Resources in Telo have one of two lifetimes. Most resources are singleton-scoped: initialized once at kernel boot and torn down when the kernel stops. But some resources are execution-scoped: they exist only for the duration of a single operation, initialized when the operation starts and torn down when it ends. Each invocation of the operation gets a fresh set.

The canonical use case is Kernel.Runnable: start an HTTP server inside the scope, run test steps against it, and have the server torn down automatically when the job completes — without keeping the process alive.
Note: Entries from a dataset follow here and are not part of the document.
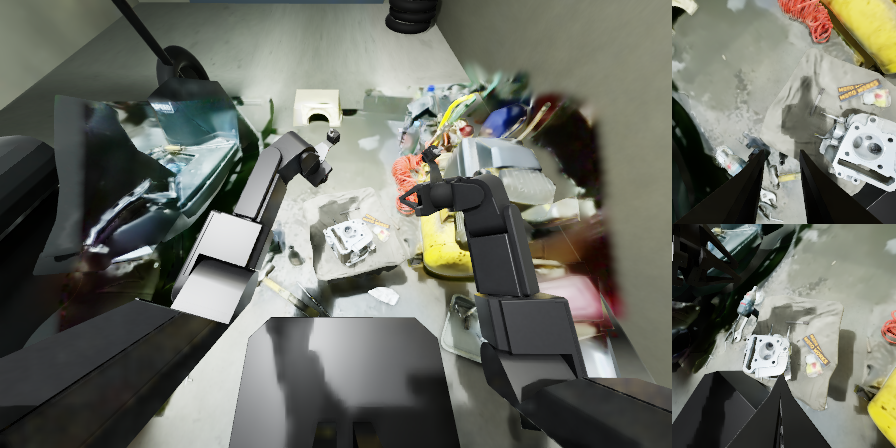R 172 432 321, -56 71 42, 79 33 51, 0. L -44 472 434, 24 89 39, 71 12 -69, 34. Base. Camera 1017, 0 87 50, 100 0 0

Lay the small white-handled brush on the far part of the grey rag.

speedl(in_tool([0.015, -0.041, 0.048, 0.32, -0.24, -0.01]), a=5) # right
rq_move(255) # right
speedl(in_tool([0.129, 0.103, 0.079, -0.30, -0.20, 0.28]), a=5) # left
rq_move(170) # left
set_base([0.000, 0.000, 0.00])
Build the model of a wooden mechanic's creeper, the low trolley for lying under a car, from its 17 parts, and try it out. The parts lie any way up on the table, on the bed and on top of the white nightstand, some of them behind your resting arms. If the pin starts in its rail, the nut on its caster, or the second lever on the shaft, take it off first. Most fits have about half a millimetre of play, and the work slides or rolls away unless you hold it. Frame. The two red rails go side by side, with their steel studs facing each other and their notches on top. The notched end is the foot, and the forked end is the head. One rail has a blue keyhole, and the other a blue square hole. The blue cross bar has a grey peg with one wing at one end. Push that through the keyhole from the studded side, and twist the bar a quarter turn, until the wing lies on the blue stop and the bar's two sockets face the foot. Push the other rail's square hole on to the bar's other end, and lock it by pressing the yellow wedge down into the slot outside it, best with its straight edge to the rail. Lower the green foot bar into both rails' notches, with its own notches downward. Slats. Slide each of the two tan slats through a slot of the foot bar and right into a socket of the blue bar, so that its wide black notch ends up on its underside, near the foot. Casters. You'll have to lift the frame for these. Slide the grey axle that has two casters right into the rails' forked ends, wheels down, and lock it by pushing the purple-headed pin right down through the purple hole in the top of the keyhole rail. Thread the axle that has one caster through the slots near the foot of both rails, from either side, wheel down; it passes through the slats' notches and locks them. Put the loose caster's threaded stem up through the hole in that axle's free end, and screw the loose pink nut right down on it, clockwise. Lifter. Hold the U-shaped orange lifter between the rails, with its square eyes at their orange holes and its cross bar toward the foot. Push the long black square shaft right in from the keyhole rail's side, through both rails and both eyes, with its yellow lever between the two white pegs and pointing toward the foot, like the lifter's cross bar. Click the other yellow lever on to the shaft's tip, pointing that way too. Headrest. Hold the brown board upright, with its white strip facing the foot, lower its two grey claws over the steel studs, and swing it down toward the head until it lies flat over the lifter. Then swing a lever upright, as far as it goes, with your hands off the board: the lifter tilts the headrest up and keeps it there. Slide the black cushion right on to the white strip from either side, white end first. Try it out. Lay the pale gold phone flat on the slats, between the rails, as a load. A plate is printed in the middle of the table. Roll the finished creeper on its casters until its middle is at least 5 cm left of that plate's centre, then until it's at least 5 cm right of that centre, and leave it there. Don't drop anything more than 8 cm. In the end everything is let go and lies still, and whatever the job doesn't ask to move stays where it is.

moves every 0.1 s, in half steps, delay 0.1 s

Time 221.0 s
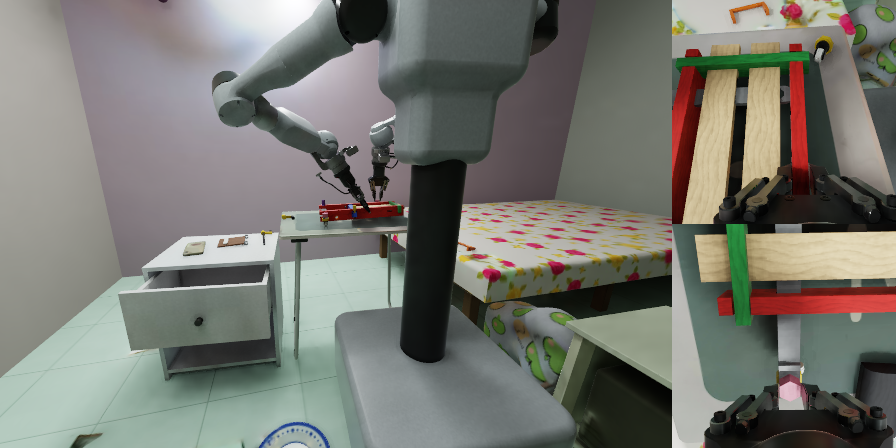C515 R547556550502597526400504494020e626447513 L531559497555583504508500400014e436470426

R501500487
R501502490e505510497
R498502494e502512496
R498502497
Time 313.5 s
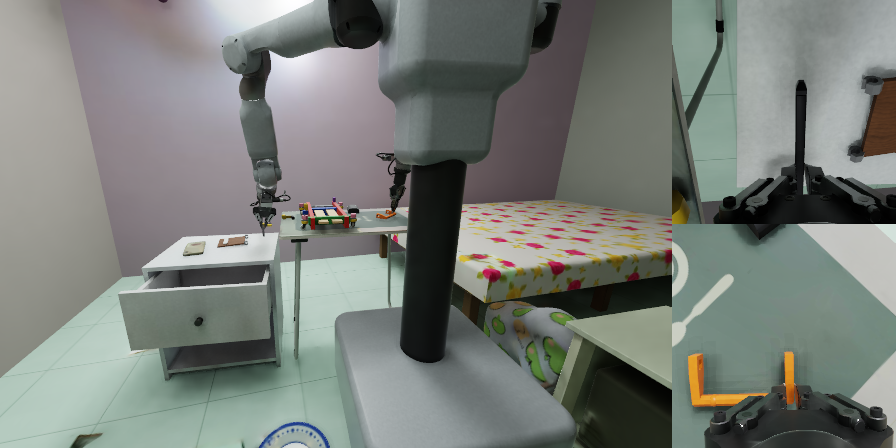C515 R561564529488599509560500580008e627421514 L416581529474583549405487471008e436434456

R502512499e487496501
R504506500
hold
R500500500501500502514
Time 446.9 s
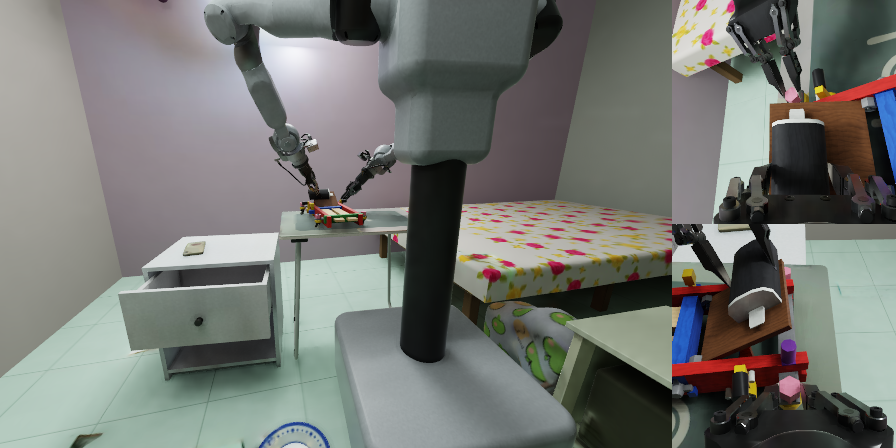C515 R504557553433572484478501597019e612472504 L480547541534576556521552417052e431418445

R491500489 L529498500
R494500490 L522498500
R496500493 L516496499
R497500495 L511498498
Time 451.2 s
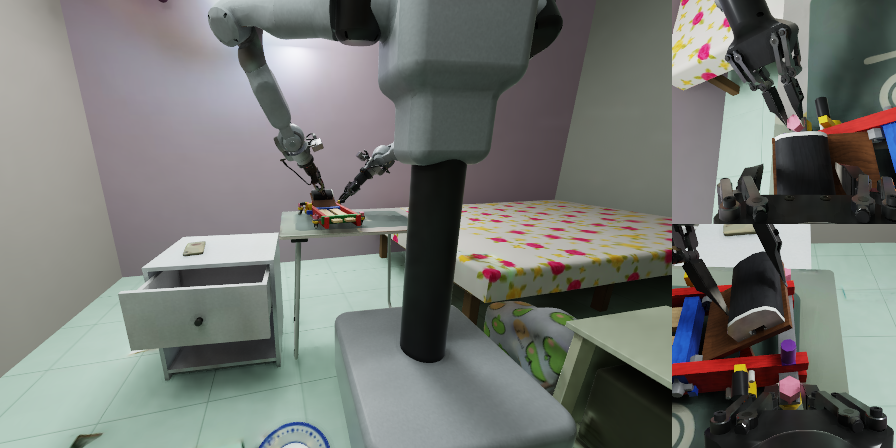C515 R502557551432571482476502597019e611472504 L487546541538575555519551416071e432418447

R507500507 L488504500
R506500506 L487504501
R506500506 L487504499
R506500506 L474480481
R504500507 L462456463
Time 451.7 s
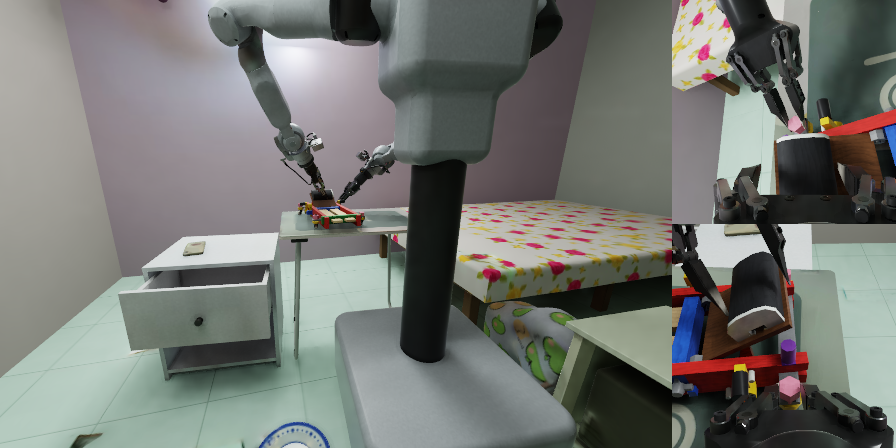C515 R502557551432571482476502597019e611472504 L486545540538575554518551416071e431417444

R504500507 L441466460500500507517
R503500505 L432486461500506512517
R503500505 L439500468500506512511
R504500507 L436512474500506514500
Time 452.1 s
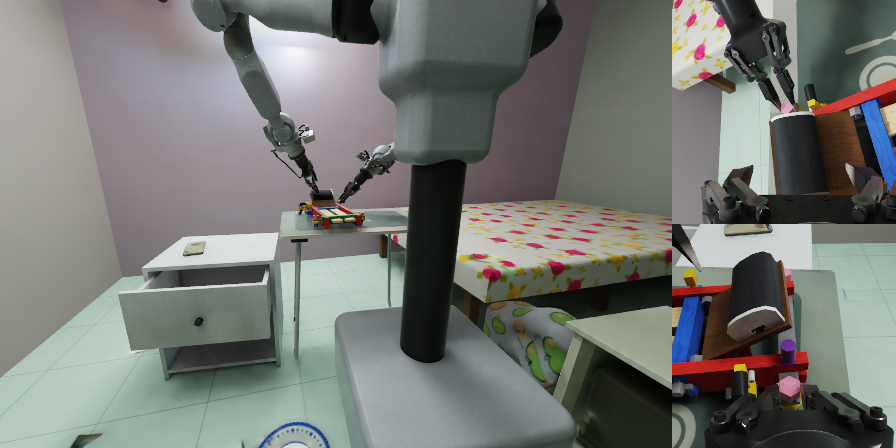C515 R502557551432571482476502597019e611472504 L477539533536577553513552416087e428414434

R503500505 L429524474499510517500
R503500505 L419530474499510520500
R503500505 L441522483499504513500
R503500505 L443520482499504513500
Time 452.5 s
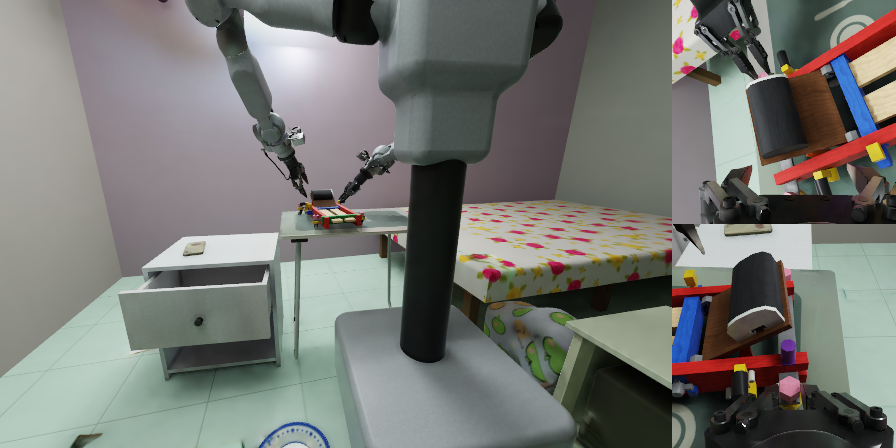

The pattern is not exclusive to runnables; any resource kind can declare a scoped field under any name it chooses.

Declaring a scoped field with x-telo-scope

A definition author marks a field as an execution scope using the x-telo-scope custom schema keyword. Its value is a JSON Pointer (RFC 6901) declaring where in the parent resource's config the scope is visible — all x-telo-ref resolutions within that path have access to the scoped resources. A scope visible in multiple paths uses an array.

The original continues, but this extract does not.